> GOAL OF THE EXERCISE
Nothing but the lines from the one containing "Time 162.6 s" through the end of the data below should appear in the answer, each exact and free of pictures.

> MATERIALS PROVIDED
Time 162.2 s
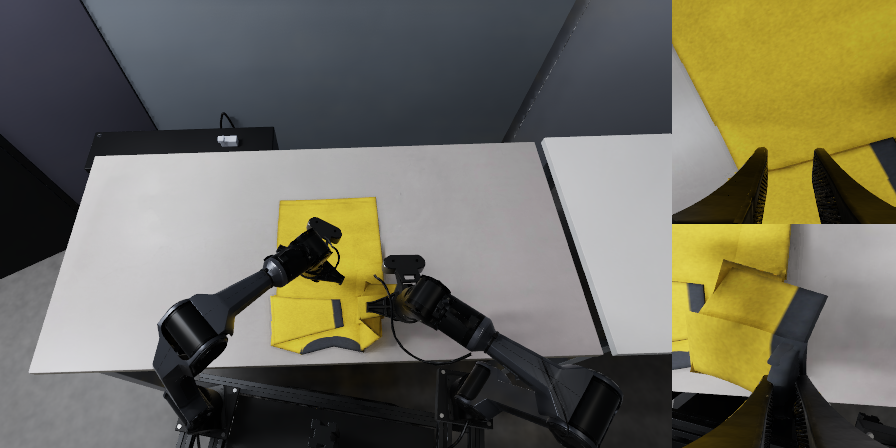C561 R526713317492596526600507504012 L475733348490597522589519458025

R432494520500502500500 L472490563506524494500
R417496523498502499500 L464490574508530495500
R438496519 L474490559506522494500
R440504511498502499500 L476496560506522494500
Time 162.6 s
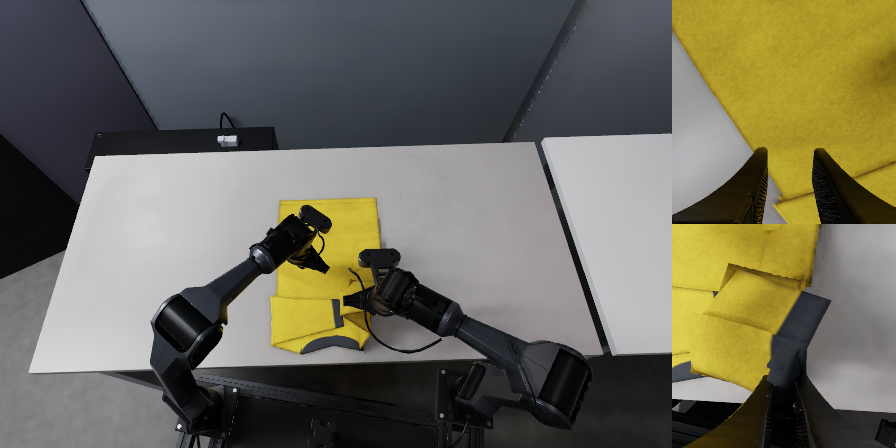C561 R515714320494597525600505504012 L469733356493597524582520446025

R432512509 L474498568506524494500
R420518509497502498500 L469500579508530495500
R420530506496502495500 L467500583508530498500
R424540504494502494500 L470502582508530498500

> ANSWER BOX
Time 162.6 s
C561 R515714320494597525600505504012 L469733356493597524582520446025

R432512509 L474498568506524494500
R420518509497502498500 L469500579508530495500
R420530506496502495500 L467500583508530498500
R424540504494502494500 L470502582508530498500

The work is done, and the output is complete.